Obviously, the sounds I’m trying to craft are complex — there are a lot of variables. But that’s kind of the point. There are a million and one digital delay and fuzz pedals out there that will do those things better than the Endless ever could. If you just want standard-issue effects, you’d be much better off building a small collection of even cheap dedicated pedals than relying on AI. The sole reason to get Endless is to try and create the effect of your dreams that doesn’t exist yet.

It’s important to keep your expectations in check, though. The effects Polyend’s Playground whips up based on your prompting are never going to compete with the careful programming of professional audio developers, or even dedicated hobbyists. What Endless is best for is quickly experimenting with ideas that you might develop further, either by programming it directly in C++ for the Endless, or on another platform like Max MSP or Pure Data. It’s just a shame Polyend won’t expose the raw code of effects created in Playground for further tweaking.

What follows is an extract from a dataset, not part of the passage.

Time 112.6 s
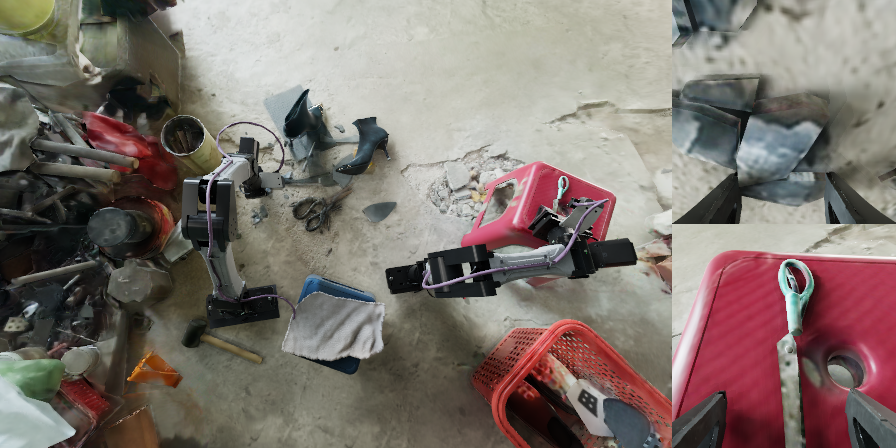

You might be better off exploring some of these ideas on a modular guitar pedal like the Poly Effects Beebo, the Empress Effects ZOIA, or even the Eventide H90, which let you assemble building blocks to create effects patches. Now, those devices all cost quite a bit more than Endless, at $449, $549, and $899, respectively, but they also have thriving communities and stable firmware, and produce top-tier effects. I’m far more likely to spend an hour manually building an effect on my ZOIA than fighting with an LLM.

And lastly, understandably, the AI aspect might turn some people off. But to its credit, Polyend seems to be making a good-faith effort to use AI as ethically as possible. In addition to building code solely from effects it developed in-house or from open-source components, the company is also trying to offset its environmental impact. Some elements of Playground are executed using external AI agents via API, and there’s little to be done about that. But founder Piotr Raczyński says that the Playground servers are on site, not in some third-party data center; Polyend says the servers are “almost 100% energy self-sufficient thanks to solar power and heat pumps.” It’s basically the “free-range, pasture-raised” of LLMs.
If you’re hardcore anti-AI, none of this will change how you feel about Endless. It’s probably part of the reason Polyend avoided using the phrase “AI” at all when it was announced. But if you’re a little more AI agnostic, or have fully embraced the world of LLMs, this might ease any guilt you feel. The primary advantage of the Polyend Endless is that it’s a cheap and approachable way to create custom effects. If a large community sprouts up around it, as one has for the ZOIA, it could be a great source of experimental one-off effects. But considering the music world’s general distaste for AI, that’s a big “if.”